Rigidity: Fine-tuned models aren't perpetually adaptive. New data inputs mean going down the laborious and expensive path of retraining the model.


Heavy Infrastructure: Companies can consider creating and finetuning their own on-prem LLMs, but in order to run a model even close to as good as GPT, the company must have many expensive and hard-to-get GPUs.


Below are some situations where it makes sense to use fine-tuning:

  • Performing a new skill or task that’s hard to articulate in a prompt (THIS IS THE MOST IMPORTANT)

  • Setting the style, tone, format, or other qualitative aspects

  • Improving reliability in producing a desired output

  • Correcting failures to follow complex prompts

  • Handling many edge cases in specific ways


The Power of Intelligent Prompt Engineering

At Yeager, we built our GenWorlds framework so that AI agents can use sophisticated data structures to create the best possible prompts.  AI agents ingest a given dataset and run it through a fine-tuned model for processing into knowledge graphs, Qdrant vector stores, and mind maps, (if appropriate).  Next, other AI agents autonomously pull from the right data structure (depending on the situation) to craft the best possible prompt.  This technique is known as RAG.  


See diagram below:

A fine-tuned model is just a tool to help create better data structures that an Agent would use in order to build a better prompt. This system would only query the fine-tuned model when it ingests data, not for every action. This is a massive cost savings, as laid out below.


Real Life Use Case — Learning & Development

We are working with a corporate training company in a highly complex and heavily regulated industry. The project is twofold:

  1. Create and administer an AI teaching assistant covering an entire 8-month course where 1 section alone is based on an 800-page textbook. Noting the training of this material must be compliant with strict regulation

  2. Interact, track, and personalize learning for each student.

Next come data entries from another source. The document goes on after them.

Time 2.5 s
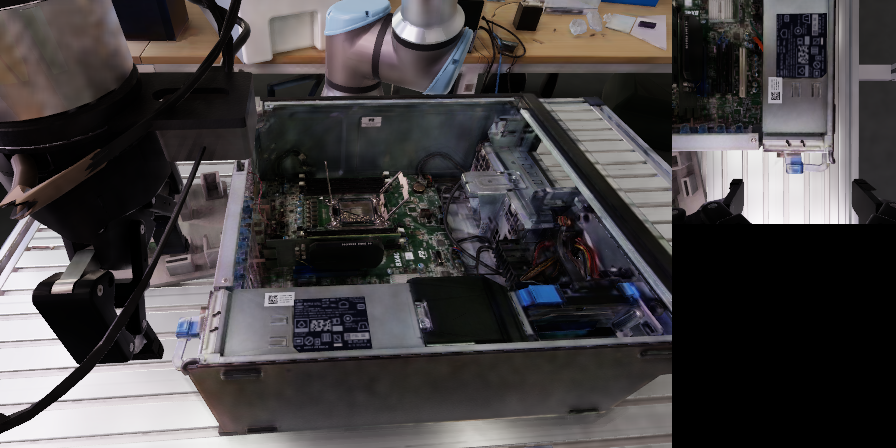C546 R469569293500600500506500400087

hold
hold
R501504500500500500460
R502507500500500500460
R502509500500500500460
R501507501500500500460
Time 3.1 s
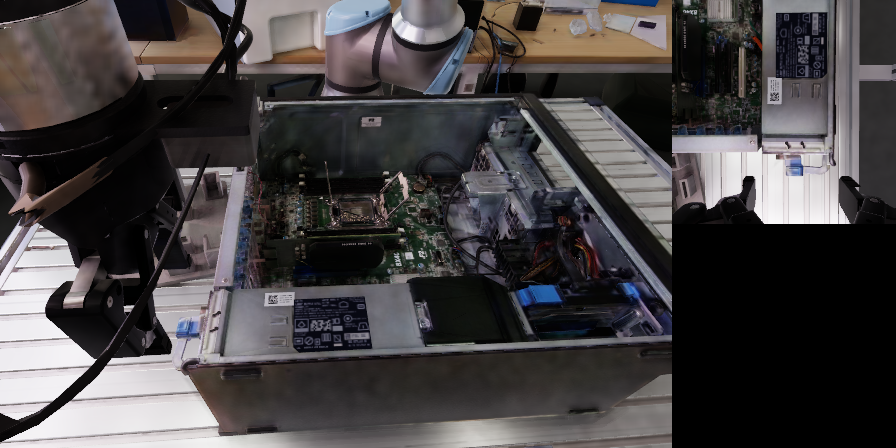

Focusing on student interaction, it must be noted that this is not another chat with my PDF plugin. The process works like this:

User asks question on concept > framework injects the Agent’s prompts with information from [vector store/knowledge graph/mind map/fine-tuned model] > Agent creates an intelligent prompt to LLM > LLM provides a coherent, relevant, and reliable output

In the above process, intelligent prompt engineering provides massive cost savings vs. fine-tuning, and it is much easier to test. To quantify this, we ran the following quick and dirty analysis if we were to apply this system to a large US university:

By using our system, a university would save ~$6M per semester or $12M per year. Also, RAG is far cheaper, quicker, and easier to test than fine-tuning by itself, and early indication is that it’s more effective.


Conclusion

The debate between fine-tuning and prompt engineering brings forth a fascinating crossroad in the realm of AI application development. While fine-tuning has its merits, it’s evident from our experience at Yeager that intelligent prompt engineering, especially the RAG technique, provides an agile, cost-effective, and robust alternative. Leveraging the strength of both approaches, but only using a fine-tuned model when necessary, we aim to harness the best of both worlds. As we journey forward in the rapidly evolving AI landscape, it’s imperative to be adaptive, ensuring we employ the best methodologies to achieve the most effective results.